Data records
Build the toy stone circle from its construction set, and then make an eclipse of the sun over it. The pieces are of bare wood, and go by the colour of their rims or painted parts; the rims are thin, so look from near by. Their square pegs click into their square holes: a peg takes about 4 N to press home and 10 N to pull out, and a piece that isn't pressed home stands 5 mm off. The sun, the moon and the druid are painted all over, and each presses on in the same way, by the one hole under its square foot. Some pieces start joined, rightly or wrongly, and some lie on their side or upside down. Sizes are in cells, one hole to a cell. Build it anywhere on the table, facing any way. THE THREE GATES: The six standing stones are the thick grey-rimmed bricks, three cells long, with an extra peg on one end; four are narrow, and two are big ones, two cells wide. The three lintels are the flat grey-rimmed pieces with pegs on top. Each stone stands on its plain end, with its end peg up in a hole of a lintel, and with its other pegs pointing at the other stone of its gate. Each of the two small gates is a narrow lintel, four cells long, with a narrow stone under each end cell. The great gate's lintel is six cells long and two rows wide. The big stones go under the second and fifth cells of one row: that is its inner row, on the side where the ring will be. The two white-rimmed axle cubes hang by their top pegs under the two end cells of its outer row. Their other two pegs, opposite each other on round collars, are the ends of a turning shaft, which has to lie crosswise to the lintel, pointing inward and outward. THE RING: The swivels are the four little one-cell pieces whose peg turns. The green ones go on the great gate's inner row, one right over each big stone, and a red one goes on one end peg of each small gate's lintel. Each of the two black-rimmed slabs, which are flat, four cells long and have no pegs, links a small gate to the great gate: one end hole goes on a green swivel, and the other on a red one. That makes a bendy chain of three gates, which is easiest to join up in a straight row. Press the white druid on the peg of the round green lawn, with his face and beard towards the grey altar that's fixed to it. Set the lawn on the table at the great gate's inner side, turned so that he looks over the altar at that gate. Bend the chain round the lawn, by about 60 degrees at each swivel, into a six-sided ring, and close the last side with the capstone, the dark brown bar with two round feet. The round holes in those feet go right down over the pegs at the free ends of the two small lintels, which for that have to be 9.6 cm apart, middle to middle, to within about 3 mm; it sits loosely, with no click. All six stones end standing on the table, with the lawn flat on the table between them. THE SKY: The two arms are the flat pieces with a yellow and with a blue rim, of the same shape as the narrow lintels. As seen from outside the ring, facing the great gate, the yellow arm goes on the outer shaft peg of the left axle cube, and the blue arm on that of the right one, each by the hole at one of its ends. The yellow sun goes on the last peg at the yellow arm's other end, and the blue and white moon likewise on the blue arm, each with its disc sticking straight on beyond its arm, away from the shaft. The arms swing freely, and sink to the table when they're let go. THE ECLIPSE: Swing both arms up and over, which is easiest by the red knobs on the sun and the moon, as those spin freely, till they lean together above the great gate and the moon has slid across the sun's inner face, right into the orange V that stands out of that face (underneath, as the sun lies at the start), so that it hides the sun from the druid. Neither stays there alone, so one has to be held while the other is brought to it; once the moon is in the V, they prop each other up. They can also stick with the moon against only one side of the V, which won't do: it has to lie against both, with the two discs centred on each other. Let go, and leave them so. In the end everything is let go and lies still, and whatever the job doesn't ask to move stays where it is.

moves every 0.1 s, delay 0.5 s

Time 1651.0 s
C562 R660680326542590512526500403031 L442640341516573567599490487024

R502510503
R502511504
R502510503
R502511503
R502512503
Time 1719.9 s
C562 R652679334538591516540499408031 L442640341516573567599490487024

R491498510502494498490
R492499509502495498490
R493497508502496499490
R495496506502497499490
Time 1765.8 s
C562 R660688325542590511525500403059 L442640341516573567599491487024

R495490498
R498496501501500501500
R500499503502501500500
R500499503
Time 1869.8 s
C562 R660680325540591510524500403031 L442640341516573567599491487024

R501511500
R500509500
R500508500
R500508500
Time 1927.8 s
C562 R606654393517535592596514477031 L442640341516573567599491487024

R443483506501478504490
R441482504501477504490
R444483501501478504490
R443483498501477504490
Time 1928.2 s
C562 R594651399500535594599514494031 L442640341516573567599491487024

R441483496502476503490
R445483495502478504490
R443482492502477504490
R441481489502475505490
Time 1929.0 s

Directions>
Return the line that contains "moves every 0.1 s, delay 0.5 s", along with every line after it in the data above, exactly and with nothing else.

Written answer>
moves every 0.1 s, delay 0.5 s

Time 1651.0 s
C562 R660680326542590512526500403031 L442640341516573567599490487024

R502510503
R502511504
R502510503
R502511503
R502512503
Time 1719.9 s
C562 R652679334538591516540499408031 L442640341516573567599490487024

R491498510502494498490
R492499509502495498490
R493497508502496499490
R495496506502497499490
Time 1765.8 s
C562 R660688325542590511525500403059 L442640341516573567599491487024

R495490498
R498496501501500501500
R500499503502501500500
R500499503
Time 1869.8 s
C562 R660680325540591510524500403031 L442640341516573567599491487024

R501511500
R500509500
R500508500
R500508500
Time 1927.8 s
C562 R606654393517535592596514477031 L442640341516573567599491487024

R443483506501478504490
R441482504501477504490
R444483501501478504490
R443483498501477504490
Time 1928.2 s
C562 R594651399500535594599514494031 L442640341516573567599491487024

R441483496502476503490
R445483495502478504490
R443482492502477504490
R441481489502475505490
Time 1929.0 s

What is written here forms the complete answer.